There is obvious disillusion with the Bush administration, but the widespread call for a “change in strategy” does not include any letup of the “war on terrorism”. In fact, the voices most stridently demanding “change” are cementing years of criminal lies under new layers of deception. They want to ramp up Bush’s false flag wars, not end them.

US presidential candidates feast on “Al-Qaeda” propaganda meat

The latest “Al-Qaeda” headlines have prompted each of the 2008 US presidential candidates have fall over each other to push the “tough on terrorism” card.

“Al-Qaeda” war politics blossomed during the Bill Clinton adminstration with the use of Al-Qaeda/militant Islamic mercenaries in Kosovo and Bosnia, and what is arguably the true start of today’s “war on terror”—the identification of Osama bin Laden as “enemy number one” (at the height of the Monica Lewinsky scandal) in 1998, followed by the bombing of Sudan. The cooperative role that the deeply corrupt Clinton faction played alongside the Bush “crime family”, in virtually all of the major US government crimes from the 1980s to the present, can fill several libraries. It goes without saying that a Hillary Clinton presidency would continue the Bush-Cheney agenda, and return Anglo-American criminality to its 1990s glory.

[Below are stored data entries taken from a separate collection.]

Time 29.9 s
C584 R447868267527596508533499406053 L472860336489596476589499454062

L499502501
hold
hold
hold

What about the others? Contrary to his image as a “progressive”, Barack Obama’s foreign policy agenda is virtually identical to that of the Bush administration, including his approach to the “war on terrorism”. Obama has promised a robust US military-intelligence presence in Iraq and the Middle East to “root out Al-Qaeda”. To defeat Al-Qaeda, Obama will build a “twenty-first-century military and twenty-first-century alliances” in order to “stay on the offensive everywhere from Djibouti to Kandahar”, and “revamp intelligence agencies far beyond post-September 11 reforms”. Another analysis of Obama’s aggressive war policy can be found here.

Obama promotes the false notion of “blowback”. Like other members of Congress, Obama has access to classified material. He and others are complicit in hiding the fact of Anglo-American intelligence connectons behind both the “terrorism” and the “insurgencies”.

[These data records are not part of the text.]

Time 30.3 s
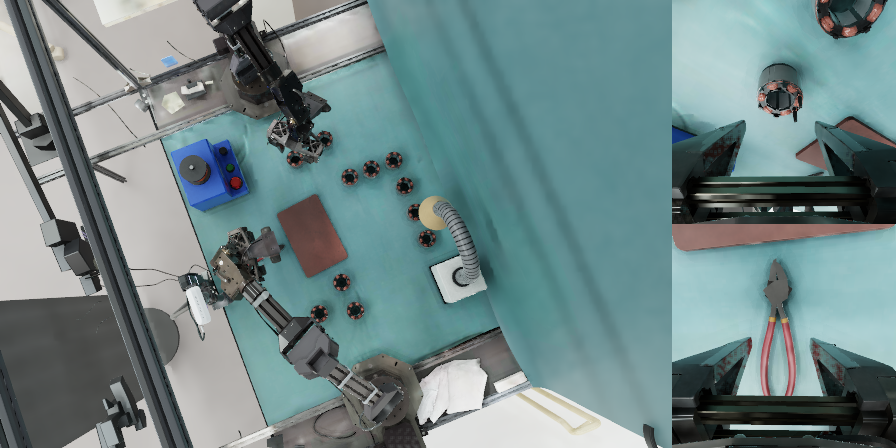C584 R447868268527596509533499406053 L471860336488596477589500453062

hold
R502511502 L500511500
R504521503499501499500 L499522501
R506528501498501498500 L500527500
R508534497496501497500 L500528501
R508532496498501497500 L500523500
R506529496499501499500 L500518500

The “anti-terror” platform of John Edwards is equally malodorous. It was Edwards who promised on national television, during the 2004 vice presidential debate with Dick Cheney, that he would “kill the terrorists”. So would Joe Biden (one of the many who met with the ISI “money man” before 9/11), Chris Dodd, Bill Richardson, and other longtime Democratic Party fossils. (Two Democratic Party candidates who are more stridently critical of Bush-Cheney’s agenda, Dennis Kucinich and Mike Gravel are routinely shut out by the Democratic Party apparatus, and stand no chance of nomination.)

It goes without saying that the Republican candidates fully support Bush-Cheney’s geostrategy and war policies, from Mitt Romney to Sam Brownback (the lone critic of Bush policy, Ron Paul, stands no chance). Given the fact that these “loyal Bushies” have been instrumental in making the global slaughter possible, and covering up the rampant criminality led by the Bush administration, it is no surprise to find these candidates aggressively peddling the “terrorism” propaganda. Rudy Guiliani, whose active criminal role on 9/11 was exhaustively exposed in Michael Ruppert’s Crossing the Rubicon, is essentially an extension of Dick Cheney. Mitt Romney promises to “combat radical Islam” with a war agenda identical to Obama’s (which is identical to Bush-Cheney’s). Romney’s provocative speech at the Herzliya Conference speaks for itself.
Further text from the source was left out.